Arts in schools: What difference do they make?

Last week, the South Carolina Senate passed a version of the state budget (previously approved by the House, whose Ways & Means Committee begins the process) that increased arts funding by $350,000.  Not to be outdone, the Senate appropriated an additional $100,000 specifically for arts education.

Both events are welcome news at the S.C. Arts Commission, and we’re thankful for the support from both chambers of the General Assembly. They voted 159-2 on aggregate in favor of the budget that includes this funding. The differences will need to be worked out in conference committee and then approved before being presented to Gov. Henry McMaster for his signature.


So, why’d they do it?

Do the arts really make a difference in education?

Research included in a new book could have some answers, including this key passage:

The problem is not usually the students; it is the system. Change the system in the right ways and many of the problems of poor behavior, low motivation, and disengagement tend to disappear. It can be the system itself that creates the problems.

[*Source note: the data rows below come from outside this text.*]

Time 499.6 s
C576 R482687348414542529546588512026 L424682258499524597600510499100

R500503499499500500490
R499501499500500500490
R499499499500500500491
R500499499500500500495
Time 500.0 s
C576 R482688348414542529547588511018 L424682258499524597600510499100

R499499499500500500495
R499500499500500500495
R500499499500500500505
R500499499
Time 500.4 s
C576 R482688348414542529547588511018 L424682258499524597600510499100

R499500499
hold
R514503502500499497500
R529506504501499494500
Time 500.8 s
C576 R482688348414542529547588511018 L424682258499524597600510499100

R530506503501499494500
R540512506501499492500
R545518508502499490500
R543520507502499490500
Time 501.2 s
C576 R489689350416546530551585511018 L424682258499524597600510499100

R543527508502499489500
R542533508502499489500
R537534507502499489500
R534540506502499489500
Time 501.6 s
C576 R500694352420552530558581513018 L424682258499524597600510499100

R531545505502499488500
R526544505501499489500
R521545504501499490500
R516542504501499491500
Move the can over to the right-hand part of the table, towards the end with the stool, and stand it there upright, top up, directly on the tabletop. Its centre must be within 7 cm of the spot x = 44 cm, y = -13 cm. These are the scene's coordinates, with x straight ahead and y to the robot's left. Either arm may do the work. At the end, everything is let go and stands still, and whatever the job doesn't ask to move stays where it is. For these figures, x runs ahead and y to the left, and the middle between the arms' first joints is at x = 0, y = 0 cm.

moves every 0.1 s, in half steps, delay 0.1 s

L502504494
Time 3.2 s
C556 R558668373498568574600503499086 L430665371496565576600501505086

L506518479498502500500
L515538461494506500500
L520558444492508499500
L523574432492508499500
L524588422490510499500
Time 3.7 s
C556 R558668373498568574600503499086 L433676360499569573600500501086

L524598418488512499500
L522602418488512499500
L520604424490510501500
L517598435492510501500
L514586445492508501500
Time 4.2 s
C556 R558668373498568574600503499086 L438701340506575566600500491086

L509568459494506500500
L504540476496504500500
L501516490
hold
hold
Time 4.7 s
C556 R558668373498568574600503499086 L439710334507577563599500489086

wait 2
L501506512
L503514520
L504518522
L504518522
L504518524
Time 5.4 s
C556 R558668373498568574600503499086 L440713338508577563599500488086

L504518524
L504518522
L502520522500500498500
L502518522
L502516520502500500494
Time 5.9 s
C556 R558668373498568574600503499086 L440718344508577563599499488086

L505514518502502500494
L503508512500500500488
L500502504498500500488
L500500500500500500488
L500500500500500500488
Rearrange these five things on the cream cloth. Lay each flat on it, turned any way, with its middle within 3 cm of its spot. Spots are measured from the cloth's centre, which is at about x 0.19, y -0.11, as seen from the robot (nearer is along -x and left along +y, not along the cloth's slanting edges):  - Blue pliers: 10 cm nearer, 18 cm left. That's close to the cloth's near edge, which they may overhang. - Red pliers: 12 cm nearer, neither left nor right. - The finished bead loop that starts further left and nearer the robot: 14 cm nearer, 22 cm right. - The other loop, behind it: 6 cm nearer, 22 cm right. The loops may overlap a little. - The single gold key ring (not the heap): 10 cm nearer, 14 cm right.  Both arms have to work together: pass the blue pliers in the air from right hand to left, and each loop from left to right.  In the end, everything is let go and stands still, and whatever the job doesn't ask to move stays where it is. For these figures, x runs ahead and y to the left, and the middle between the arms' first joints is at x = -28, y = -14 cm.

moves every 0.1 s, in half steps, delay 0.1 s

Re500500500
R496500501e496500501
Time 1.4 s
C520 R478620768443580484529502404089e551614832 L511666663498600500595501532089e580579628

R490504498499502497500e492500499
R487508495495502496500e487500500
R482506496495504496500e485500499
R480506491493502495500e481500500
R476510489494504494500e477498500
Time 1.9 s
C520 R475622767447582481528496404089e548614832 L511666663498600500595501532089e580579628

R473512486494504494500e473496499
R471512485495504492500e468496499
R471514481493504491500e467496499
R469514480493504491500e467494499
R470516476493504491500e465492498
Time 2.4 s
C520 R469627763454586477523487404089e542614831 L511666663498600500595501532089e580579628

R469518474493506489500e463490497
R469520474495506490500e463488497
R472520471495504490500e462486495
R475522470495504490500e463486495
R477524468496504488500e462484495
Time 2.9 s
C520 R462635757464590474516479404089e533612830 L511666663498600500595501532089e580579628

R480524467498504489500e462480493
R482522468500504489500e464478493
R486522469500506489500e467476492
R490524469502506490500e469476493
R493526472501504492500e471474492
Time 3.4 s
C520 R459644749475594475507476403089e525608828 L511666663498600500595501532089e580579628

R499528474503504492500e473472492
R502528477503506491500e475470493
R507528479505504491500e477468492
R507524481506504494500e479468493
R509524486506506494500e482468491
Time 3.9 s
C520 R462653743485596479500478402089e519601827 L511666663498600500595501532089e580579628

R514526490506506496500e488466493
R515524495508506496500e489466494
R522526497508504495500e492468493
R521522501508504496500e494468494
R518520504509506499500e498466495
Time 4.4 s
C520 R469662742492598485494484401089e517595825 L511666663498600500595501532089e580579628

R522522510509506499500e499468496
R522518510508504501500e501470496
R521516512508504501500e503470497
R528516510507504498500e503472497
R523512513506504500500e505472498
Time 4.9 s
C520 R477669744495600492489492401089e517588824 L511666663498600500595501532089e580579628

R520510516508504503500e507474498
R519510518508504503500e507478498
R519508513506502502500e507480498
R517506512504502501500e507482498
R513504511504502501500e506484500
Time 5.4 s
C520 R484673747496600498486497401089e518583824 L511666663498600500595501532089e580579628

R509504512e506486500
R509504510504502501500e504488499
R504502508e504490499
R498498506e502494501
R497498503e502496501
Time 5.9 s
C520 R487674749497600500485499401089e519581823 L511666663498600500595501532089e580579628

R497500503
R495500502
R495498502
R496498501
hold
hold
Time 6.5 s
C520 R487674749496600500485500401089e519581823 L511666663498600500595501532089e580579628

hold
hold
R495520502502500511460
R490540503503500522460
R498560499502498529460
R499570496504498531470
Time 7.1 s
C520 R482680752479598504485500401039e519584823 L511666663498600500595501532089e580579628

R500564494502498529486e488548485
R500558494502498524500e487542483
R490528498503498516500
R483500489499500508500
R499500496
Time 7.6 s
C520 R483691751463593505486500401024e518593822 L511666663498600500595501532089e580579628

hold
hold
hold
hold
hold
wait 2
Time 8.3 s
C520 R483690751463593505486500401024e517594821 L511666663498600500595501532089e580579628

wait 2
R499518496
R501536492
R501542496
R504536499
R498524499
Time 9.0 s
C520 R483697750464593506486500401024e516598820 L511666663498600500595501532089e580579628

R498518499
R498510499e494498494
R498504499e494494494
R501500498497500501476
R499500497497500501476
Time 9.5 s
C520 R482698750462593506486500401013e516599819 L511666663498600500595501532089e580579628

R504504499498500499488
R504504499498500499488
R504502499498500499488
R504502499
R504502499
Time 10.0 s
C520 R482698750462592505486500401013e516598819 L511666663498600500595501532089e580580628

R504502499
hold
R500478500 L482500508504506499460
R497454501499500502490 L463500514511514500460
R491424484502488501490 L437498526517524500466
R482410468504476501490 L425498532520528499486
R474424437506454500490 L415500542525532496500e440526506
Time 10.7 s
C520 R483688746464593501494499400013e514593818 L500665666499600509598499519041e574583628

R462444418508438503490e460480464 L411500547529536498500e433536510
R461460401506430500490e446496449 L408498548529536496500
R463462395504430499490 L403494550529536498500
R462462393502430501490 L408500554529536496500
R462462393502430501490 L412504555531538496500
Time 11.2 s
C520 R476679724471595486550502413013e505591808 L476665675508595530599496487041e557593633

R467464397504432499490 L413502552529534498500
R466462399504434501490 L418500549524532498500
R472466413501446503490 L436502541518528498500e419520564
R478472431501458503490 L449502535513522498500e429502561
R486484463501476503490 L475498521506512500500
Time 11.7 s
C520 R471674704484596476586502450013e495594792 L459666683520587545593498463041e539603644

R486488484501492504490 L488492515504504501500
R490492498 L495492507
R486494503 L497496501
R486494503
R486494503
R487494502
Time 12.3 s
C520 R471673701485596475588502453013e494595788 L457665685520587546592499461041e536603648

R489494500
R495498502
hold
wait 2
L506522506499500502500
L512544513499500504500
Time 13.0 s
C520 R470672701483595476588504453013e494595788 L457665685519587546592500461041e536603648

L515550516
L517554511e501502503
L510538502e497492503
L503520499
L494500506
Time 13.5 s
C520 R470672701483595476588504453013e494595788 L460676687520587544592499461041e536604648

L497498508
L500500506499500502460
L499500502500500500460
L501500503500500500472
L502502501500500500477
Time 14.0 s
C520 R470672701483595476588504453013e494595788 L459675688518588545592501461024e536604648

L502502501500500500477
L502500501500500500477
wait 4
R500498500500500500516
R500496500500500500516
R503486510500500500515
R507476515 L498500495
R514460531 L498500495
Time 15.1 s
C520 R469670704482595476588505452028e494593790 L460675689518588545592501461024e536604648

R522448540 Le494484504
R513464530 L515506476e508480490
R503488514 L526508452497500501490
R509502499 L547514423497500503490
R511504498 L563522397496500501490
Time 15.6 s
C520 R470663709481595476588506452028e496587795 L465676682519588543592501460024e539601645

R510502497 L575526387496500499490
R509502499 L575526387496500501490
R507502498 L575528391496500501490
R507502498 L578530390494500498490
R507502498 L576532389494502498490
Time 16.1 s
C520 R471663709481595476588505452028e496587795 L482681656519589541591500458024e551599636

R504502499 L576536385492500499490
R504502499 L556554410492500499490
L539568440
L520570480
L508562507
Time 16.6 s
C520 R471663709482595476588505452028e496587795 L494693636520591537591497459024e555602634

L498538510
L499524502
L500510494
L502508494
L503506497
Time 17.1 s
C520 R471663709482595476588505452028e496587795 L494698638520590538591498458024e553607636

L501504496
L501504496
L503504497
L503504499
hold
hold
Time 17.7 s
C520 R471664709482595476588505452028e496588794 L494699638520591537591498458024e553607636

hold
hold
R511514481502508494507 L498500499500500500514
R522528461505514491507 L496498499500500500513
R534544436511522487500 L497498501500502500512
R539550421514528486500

That excerpt comes from “What Happens to Student Behavior When Schools Prioritize Art” on the KQED website, which simply excerpts the new book, You, Your Child, and School: Navigate Your Way to the Best Education by Sir Ken Robinson, Ph. D and Lou Aronica.

Go check out the excerpt on KQED, and know that the Arts Commission, through the ABC Project and other programs, is committed to providing quality arts education to all students across South Carolina.


Ed. note: the discussion or linking to of any publication by The Hub and/or the South Carolina Arts Commission does not express or imply endorsement or approval of any and/or all material therein.